UNITED STATES DISTRICT COURT WESTERN DISTRICT OF NEW YORK
Feb 12, 2016
No. 1:14-CV-00200 (MAT) (W.D.N.Y. Feb. 12, 2016)

Opinion

No. 1:14-CV-00200 (MAT)

02-12-2016

GERALD JEFFREY SLACK, Plaintiff, v. CAROLYN W. COLVIN, ACTING COMMISSIONER OF SOCIAL SECURITY, Defendant.


DECISION AND ORDER

I. Introduction

Represented by counsel, Gerald Jeffrey Slack ("plaintiff") brings this action pursuant to Title II of the Social Security Act ("the Act"), seeking review of the final decision of the Commissioner of Social Security ("the Commissioner") denying his application for disability insurance benefits ("DIB"). The Court has jurisdiction over this matter pursuant to 42 U.S.C. § 405(g). Presently before the Court are the parties' cross-motions for judgment on the pleadings pursuant to Rule 12(c) of the Federal Rules of Civil Procedure. For the reasons discussed below, the Commissioner's motion is granted.

II. Procedural History

The record reveals that in May 2011, plaintiff (d/o/b April 3, 1981) applied for DIB, alleging disability as of October 2010. After his applications were denied, plaintiff requested a hearing, which was held before administrative law judge Donald T. McDougall ("the ALJ") on October 19, 2012. The ALJ issued an unfavorable decision on November 6, 2012. The Appeals Council denied review of that decision and this timely action followed.

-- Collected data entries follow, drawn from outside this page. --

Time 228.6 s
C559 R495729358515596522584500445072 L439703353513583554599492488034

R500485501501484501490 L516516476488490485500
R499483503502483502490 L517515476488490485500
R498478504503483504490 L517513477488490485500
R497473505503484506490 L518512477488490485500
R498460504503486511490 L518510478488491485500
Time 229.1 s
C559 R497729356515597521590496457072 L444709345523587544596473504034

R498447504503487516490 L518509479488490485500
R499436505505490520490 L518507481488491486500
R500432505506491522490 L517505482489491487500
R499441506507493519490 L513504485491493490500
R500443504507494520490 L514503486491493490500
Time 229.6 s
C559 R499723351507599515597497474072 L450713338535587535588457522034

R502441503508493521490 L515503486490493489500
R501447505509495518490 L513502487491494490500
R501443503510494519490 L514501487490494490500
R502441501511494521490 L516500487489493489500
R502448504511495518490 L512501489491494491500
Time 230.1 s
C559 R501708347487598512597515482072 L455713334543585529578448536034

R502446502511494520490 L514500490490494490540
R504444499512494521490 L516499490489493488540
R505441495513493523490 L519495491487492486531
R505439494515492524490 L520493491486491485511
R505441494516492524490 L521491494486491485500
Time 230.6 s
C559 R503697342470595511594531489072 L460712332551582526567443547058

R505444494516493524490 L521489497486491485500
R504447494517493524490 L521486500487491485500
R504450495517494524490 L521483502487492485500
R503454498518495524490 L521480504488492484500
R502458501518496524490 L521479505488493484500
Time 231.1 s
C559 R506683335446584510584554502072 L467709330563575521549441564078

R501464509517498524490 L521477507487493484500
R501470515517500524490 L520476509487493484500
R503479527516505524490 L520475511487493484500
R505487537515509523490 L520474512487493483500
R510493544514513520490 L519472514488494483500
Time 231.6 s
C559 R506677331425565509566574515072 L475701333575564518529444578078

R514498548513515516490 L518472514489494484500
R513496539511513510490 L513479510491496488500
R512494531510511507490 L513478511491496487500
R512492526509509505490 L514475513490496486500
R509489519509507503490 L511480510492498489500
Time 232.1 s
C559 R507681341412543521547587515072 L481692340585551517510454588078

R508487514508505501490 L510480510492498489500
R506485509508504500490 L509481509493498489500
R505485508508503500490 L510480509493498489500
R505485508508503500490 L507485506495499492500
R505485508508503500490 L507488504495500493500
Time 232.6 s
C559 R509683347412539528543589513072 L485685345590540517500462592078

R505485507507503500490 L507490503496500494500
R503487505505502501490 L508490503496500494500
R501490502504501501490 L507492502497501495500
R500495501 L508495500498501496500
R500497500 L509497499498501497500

III. Summary of the Evidence

The record reveals that plaintiff was injured in a 20-foot fall from a deer hunting tree stand on October 17, 2010. Plaintiff underwent two surgeries, on October 17 and 21, in the immediate aftermath of the injury. These surgeries, performed by orthopedic surgeon Dr. John Paul Ketz, addressed fractures plaintiff had sustained to his left and right tibias, left fibula, and left calacaneus (heel) and navicular (ankle) bones. On November 11, 2010, plaintiff underwent a third surgery to remove hardware in his right distal fibula, and to perform irrigation and debridement of the open postoperative wound in his right ankle.

Subsequently, plaintiff received follow-up treatment from Dr. Ketz, and engaged in physical therapy ("PT") at Medina Memorial Hospital. From December through March 2011, Dr. Ketz consistently noted that plaintiff was "progressing well." T. 223-30. PT treatment notes indicate that on March 30, 2011, Dr. Ketz "[felt plaintiff] should obtain full ankle mobility," and kept plaintiff out of work for three months. T. 355. In April 2011, it was noted that plaintiff no longer required an ankle brace when performing outdoor activities. A May 2011 PT discharge summary noted that plaintiff "ambulate[d] without [a] device with minimal gait deviation due to [left] stride strength." T. 354. He was discharged to a home exercise program and it was noted that his overall progress was good.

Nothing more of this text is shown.